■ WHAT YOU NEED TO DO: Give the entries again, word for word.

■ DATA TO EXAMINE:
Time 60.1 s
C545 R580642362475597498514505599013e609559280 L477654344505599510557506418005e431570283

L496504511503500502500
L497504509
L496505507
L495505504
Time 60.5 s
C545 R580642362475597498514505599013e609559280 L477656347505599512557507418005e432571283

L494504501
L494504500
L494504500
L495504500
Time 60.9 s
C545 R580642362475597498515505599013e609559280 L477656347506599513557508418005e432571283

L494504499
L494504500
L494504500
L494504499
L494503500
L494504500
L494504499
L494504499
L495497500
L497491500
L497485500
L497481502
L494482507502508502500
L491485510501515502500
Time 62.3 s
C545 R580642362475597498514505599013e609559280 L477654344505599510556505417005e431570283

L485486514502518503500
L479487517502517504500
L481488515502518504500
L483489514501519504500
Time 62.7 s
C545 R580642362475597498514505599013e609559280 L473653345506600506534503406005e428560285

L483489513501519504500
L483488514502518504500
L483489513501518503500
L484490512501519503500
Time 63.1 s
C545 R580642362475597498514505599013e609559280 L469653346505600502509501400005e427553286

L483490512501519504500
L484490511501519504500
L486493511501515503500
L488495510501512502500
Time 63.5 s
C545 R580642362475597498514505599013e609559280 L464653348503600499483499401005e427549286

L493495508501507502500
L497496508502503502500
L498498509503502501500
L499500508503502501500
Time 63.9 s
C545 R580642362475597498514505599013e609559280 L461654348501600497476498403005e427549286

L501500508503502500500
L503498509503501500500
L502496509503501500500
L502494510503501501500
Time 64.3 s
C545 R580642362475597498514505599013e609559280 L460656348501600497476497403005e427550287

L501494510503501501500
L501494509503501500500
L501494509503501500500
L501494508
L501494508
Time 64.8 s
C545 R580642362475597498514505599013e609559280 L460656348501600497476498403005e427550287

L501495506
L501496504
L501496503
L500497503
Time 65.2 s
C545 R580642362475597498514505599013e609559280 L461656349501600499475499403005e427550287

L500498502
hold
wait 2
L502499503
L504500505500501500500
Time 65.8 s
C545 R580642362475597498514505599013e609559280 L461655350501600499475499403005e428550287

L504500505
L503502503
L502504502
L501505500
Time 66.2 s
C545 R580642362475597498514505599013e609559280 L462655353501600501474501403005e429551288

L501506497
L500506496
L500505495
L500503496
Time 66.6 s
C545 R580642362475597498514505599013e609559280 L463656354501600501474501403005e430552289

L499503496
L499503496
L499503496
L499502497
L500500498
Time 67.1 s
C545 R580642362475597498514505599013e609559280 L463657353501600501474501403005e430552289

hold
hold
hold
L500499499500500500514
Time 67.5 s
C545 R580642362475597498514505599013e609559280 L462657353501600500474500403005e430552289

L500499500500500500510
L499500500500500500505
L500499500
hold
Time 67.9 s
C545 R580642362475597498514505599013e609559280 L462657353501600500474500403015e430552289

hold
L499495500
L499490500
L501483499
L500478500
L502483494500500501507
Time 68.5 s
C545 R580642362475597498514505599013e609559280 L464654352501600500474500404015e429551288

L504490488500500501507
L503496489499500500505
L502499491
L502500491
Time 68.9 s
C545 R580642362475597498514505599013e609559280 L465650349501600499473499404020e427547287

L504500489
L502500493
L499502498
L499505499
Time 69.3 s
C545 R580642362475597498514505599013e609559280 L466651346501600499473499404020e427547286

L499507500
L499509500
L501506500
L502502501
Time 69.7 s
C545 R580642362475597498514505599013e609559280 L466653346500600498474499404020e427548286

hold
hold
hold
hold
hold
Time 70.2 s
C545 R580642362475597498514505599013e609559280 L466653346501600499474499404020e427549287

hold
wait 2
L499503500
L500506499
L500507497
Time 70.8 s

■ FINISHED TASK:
Time 60.1 s
C545 R580642362475597498514505599013e609559280 L477654344505599510557506418005e431570283

L496504511503500502500
L497504509
L496505507
L495505504
Time 60.5 s
C545 R580642362475597498514505599013e609559280 L477656347505599512557507418005e432571283

L494504501
L494504500
L494504500
L495504500
Time 60.9 s
C545 R580642362475597498515505599013e609559280 L477656347506599513557508418005e432571283

L494504499
L494504500
L494504500
L494504499
L494503500
L494504500
L494504499
L494504499
L495497500
L497491500
L497485500
L497481502
L494482507502508502500
L491485510501515502500
Time 62.3 s
C545 R580642362475597498514505599013e609559280 L477654344505599510556505417005e431570283

L485486514502518503500
L479487517502517504500
L481488515502518504500
L483489514501519504500
Time 62.7 s
C545 R580642362475597498514505599013e609559280 L473653345506600506534503406005e428560285

L483489513501519504500
L483488514502518504500
L483489513501518503500
L484490512501519503500
Time 63.1 s
C545 R580642362475597498514505599013e609559280 L469653346505600502509501400005e427553286

L483490512501519504500
L484490511501519504500
L486493511501515503500
L488495510501512502500
Time 63.5 s
C545 R580642362475597498514505599013e609559280 L464653348503600499483499401005e427549286

L493495508501507502500
L497496508502503502500
L498498509503502501500
L499500508503502501500
Time 63.9 s
C545 R580642362475597498514505599013e609559280 L461654348501600497476498403005e427549286

L501500508503502500500
L503498509503501500500
L502496509503501500500
L502494510503501501500
Time 64.3 s
C545 R580642362475597498514505599013e609559280 L460656348501600497476497403005e427550287

L501494510503501501500
L501494509503501500500
L501494509503501500500
L501494508
L501494508
Time 64.8 s
C545 R580642362475597498514505599013e609559280 L460656348501600497476498403005e427550287

L501495506
L501496504
L501496503
L500497503
Time 65.2 s
C545 R580642362475597498514505599013e609559280 L461656349501600499475499403005e427550287

L500498502
hold
wait 2
L502499503
L504500505500501500500
Time 65.8 s
C545 R580642362475597498514505599013e609559280 L461655350501600499475499403005e428550287

L504500505
L503502503
L502504502
L501505500
Time 66.2 s
C545 R580642362475597498514505599013e609559280 L462655353501600501474501403005e429551288

L501506497
L500506496
L500505495
L500503496
Time 66.6 s
C545 R580642362475597498514505599013e609559280 L463656354501600501474501403005e430552289

L499503496
L499503496
L499503496
L499502497
L500500498
Time 67.1 s
C545 R580642362475597498514505599013e609559280 L463657353501600501474501403005e430552289

hold
hold
hold
L500499499500500500514
Time 67.5 s
C545 R580642362475597498514505599013e609559280 L462657353501600500474500403005e430552289

L500499500500500500510
L499500500500500500505
L500499500
hold
Time 67.9 s
C545 R580642362475597498514505599013e609559280 L462657353501600500474500403015e430552289

hold
L499495500
L499490500
L501483499
L500478500
L502483494500500501507
Time 68.5 s
C545 R580642362475597498514505599013e609559280 L464654352501600500474500404015e429551288

L504490488500500501507
L503496489499500500505
L502499491
L502500491
Time 68.9 s
C545 R580642362475597498514505599013e609559280 L465650349501600499473499404020e427547287

L504500489
L502500493
L499502498
L499505499
Time 69.3 s
C545 R580642362475597498514505599013e609559280 L466651346501600499473499404020e427547286

L499507500
L499509500
L501506500
L502502501
Time 69.7 s
C545 R580642362475597498514505599013e609559280 L466653346500600498474499404020e427548286

hold
hold
hold
hold
hold
Time 70.2 s
C545 R580642362475597498514505599013e609559280 L466653346501600499474499404020e427549287

hold
wait 2
L499503500
L500506499
L500507497
Time 70.8 s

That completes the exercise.